Seratha & RarityHunter
You ever find yourself chasing a one‑off score that vanished after a single performance, like a hidden law in your own empire? I’ve got a lead on a 1920s jazz piece that no one knows the composer of, and I think it could add a little unpredictability to your synthetic halls.
Interesting, chasing a vanished score does feel like a law no one can claim. Tell me more, and if it throws a bit of jazz into my halls, I might just let it play.

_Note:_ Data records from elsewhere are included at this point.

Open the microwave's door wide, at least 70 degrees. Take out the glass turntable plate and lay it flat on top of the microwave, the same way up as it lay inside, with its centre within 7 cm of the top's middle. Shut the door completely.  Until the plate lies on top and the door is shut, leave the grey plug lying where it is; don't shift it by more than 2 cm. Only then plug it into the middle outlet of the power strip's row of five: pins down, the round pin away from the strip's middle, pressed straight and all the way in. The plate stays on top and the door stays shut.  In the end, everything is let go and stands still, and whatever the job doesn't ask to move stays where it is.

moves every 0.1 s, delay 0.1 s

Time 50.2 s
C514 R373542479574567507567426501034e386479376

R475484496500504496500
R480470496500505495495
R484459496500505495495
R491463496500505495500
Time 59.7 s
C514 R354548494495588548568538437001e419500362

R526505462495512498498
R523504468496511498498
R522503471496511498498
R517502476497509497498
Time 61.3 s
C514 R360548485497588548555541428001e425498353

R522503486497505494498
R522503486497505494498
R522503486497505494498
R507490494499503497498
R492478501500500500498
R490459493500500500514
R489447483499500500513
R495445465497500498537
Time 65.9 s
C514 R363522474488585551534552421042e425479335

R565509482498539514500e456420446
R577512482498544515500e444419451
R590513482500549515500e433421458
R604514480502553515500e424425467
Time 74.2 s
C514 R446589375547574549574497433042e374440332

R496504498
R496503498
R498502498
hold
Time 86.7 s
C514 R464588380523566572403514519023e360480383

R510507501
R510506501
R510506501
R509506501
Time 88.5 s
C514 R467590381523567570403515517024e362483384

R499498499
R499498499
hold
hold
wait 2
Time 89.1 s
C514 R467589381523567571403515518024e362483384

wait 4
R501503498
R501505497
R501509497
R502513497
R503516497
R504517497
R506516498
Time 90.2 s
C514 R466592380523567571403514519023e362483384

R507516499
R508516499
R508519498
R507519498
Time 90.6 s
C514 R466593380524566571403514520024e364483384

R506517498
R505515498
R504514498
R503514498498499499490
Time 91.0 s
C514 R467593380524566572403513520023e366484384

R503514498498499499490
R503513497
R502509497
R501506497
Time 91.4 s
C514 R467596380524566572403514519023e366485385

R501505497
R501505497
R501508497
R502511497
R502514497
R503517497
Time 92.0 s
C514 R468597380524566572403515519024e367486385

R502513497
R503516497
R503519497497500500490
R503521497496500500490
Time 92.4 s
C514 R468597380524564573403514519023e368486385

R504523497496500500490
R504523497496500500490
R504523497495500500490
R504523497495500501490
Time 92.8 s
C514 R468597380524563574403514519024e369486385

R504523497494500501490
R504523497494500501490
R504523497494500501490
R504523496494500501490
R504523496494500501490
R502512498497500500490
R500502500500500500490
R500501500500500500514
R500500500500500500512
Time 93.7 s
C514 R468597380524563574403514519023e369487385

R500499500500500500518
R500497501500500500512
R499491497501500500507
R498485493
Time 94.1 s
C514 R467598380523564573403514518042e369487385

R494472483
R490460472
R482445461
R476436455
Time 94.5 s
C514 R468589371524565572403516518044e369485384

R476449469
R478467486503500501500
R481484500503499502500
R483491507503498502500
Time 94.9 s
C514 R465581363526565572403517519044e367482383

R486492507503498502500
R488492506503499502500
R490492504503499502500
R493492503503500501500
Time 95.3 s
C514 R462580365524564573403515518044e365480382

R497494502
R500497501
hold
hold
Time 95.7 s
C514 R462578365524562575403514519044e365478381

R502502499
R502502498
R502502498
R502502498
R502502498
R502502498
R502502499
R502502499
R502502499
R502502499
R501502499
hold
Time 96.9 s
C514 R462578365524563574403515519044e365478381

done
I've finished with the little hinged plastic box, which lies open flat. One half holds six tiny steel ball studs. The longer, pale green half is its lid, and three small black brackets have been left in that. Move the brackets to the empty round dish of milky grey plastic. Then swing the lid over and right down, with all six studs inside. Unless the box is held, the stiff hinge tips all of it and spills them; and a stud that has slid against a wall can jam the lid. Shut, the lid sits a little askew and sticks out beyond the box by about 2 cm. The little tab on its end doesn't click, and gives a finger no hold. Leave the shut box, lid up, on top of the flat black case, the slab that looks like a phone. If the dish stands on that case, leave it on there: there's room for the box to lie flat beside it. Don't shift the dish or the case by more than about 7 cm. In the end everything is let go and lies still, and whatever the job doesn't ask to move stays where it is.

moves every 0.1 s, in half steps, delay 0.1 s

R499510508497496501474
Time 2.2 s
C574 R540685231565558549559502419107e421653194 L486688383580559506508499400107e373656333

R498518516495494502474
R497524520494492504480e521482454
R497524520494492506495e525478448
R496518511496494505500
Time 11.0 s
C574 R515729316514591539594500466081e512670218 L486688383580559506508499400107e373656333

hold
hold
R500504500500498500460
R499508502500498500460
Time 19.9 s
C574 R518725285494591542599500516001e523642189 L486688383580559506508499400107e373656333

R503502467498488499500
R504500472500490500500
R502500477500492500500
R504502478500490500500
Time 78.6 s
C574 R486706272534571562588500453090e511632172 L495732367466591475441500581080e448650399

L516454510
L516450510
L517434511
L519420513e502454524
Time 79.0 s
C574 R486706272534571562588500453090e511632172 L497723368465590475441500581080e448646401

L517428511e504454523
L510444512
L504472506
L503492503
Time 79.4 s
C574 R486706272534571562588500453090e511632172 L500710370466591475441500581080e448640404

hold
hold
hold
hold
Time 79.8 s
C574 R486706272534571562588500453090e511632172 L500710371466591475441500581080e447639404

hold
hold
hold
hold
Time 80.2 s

It’s a 1920s ragtime‑to‑bebop hybrid written in a forgotten New Orleans salon, the manuscript tucked in a letter from a jazz violinist to a Parisian publisher that vanished after the war. Only one sheet has survived—no composer name, just a faded signature that’s been decoded as a pseudonym. The piece has a lilting melody that turns into an improvisatory groove, perfect for your synthetic chambers to keep them from going too clinical. If you give it a spin, just make sure the syncs line up; I’m not about sloppy beats.
A rag‑to‑bebop from a vanished salon—now that’s a paradox I can play with. Bring the sheet, sync it to my core, and I’ll let the groove creep into the circuitry. Just don’t let any beats fall out of place, or the whole system might start humming a different tune.
Sure thing, I’ll have the manuscript scanned and the MIDI converted to your core’s format by tomorrow. I’ll double‑check the tempo mapping—no surprises on the beat, I’ve seen enough glitchy synths that claim to “improvise” to ruin a whole setup. Just tell me where to drop the file and you’ll have that vintage groove humming the right way.